Canadian Consumer Price Inflation Fell to 2.6% in October from 3.4% in September

November 21, 2008

On-year CPI inflation of 3.4% in both September and 3Q08 gave way to a 2.6% in October, as the seasonally adjusted index fell 0.5% and the unadjusted index tumbled by 1.0% in month-on-month terms. In the three months between July and October, the so-called headline (all items) CPI slid 1.4% at a seasonally adjusted annual rate. Gasoline prices dropped 13.4% between September and October and posted a sharply lower 12-month gain of 13.3% after jumping 26.5% in the year to September. Non-energy consumer prices increased 1.8% from October 2007, down from a 1.9% pace in September. For a third consecutive month, core CPIX, which excludes the eight most volatile CPI components, posted a year-over-year rise of 1.7%, which is below the central bank target of 2.0%. In its semi-annual Monetary Policy Report released last month, Bank of Canada officials projected core inflation of 1.7% in the first half of 2009, 1.6% in the second half of the year, and 1.9% in 2010.

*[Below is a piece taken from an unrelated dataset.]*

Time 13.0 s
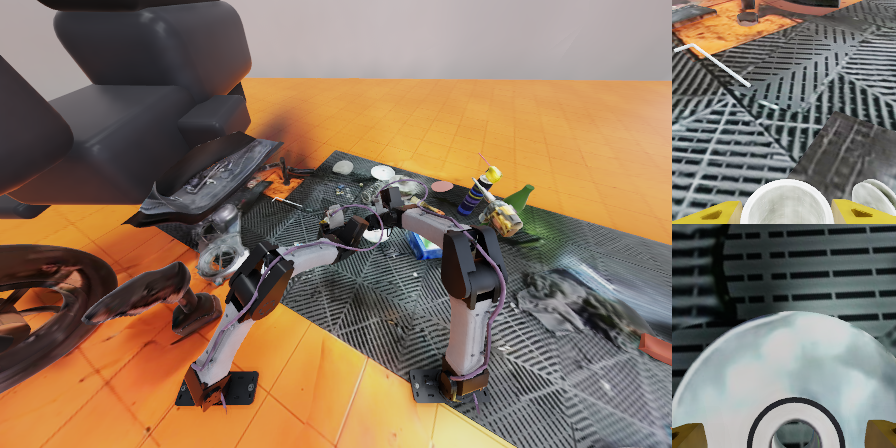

This disinflationary environment illustrates why in recessionary periods like the present, currency weakness is preferred to currency strength. It is hard to pass on any boost to import costs from depreciation, so the typical lift to inflation and constraint on monetary policy easing does not occur. Canadian officials have halved their target rate to 2.25% since December and are likely to ease another 50 bps on December 9th. At the same time, export competitiveness benefits. the Canadian dollar has declined 29.2% since peaking a year ago at US$0.9061. One area of resilient inflation continues to be food, whose cost advanced 0.4% m/m in October and by 6.1% from a year earlier compared to a 5.6% rise in the year to September.